The Town Center at Corte Madera traces its origins to the late 1950s, serving as a successor to the original Corte Madera Center (CMC). The CMC opened in 1958, adjacent to the Littleman’s Supermarket, which had been established in 1952. During this early era, the center was home to major regional and national retailers, including J.C. Penney, Montgomery Ward, and Woolworth. One of the earliest tenants, Louis Thomas, a men’s apparel shop, opened its doors in 1958 and continues to operate at the center today, representing a direct link to the property’s mid-century beginnings.

A significant transformation occurred in the mid-1980s when the site underwent a comprehensive redevelopment. Between 1985 and 1987, the property was largely rebuilt and rebranded as the Town Center at Corte Madera. This era saw the closure of Montgomery Ward and the expansion of J.C. Penney, which added a second story to its facility. Unlike many of the enclosed "mega-malls" popular during that decade, the Town Center was designed as an open-air "lifestyle center" with meandering pedestrian pathways and dramatic architectural towers, a layout intended to take advantage of the mild Marin County climate and provide a more community-oriented atmosphere.

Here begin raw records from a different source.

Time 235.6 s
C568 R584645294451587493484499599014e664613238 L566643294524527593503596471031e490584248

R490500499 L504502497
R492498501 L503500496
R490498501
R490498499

In recent years, the Town Center has undergone further "reimagining" to modernize its infrastructure and enhance its role as a local gathering spot. These renovations involved removing architectural barriers like enclosure walls and arcades to improve storefront visibility and pedestrian flow. The center also integrated sustainable practices, such as replacing thousands of square feet of grass with drought-tolerant landscaping and installing energy-efficient LED lighting. Today, the 370,000-square-foot complex is a mixed-use destination featuring landmark sculptures like "Ellie the Elephant" and "The Cat and the Mouse," and it is anchored by retailers such as Safeway, REI, and The Container Store.